1220政治弾圧に抗議し、香港・中国の民主化運動を支援しよう

民主主義と人権は国境を越えて


人権・民主主義を確立しよう!

 12月20日午後2時から、新宿駅東口アルタ前広場で「民主主義と人権は国境を越えて~香港での政治弾圧に抗議し、香港・中国の民主化運動を支援しよう 香港連帯緊急アクション・スタンディング」がFight for Hong Kong 香港連帯緊急アクションの呼びかけで行われた。

 司会の京極紀子さんが「国家安全法によってジョシュア・ウォン(黄之鋒)、
アグネス・チョウ(周庭)らを初めとして懲役刑が下されるなど、厳しい弾圧が行われている。国際社会から大きな批判が起きている。日本で抗議し、闘いに連帯していきたい」と述べた。
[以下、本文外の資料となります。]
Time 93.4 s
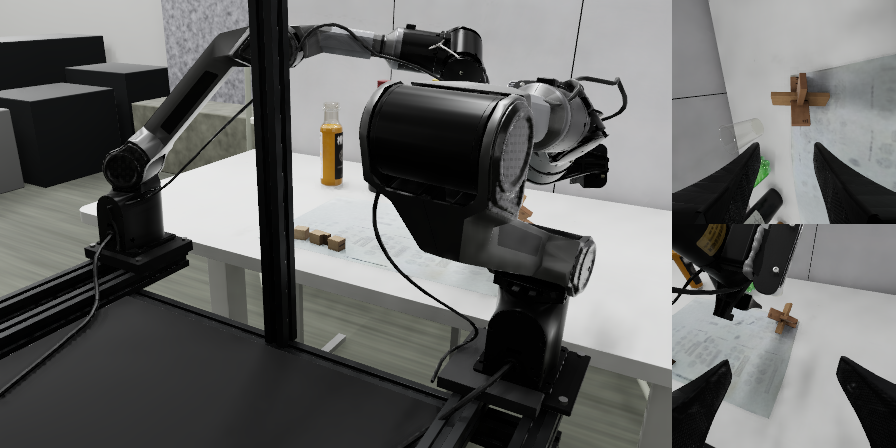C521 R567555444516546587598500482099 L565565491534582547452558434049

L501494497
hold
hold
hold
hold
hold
 次に、稲垣豊さんが香港での弾圧状況(別掲載の行動呼びかけ文を参照)を報
告し、12月10日国際人権デーに中国国内で、人権弁護士やその家族が公安警察によって自宅軟禁に置かれる弾圧を受けている事例をあげて、香港での弾圧が中国国内の抑圧とつながっていることを理解し、東アジア規模での民主主義・人権の確立の必要性を訴えた。

思い思いの連帯アピールが続く

 続いて、参加した人たちからのアピールが行われた。

◦「彼らが間違っているわけではない。全人類への圧迫と同じだ。今日のような行動を通じて香港の人たちを勇気づけたい」。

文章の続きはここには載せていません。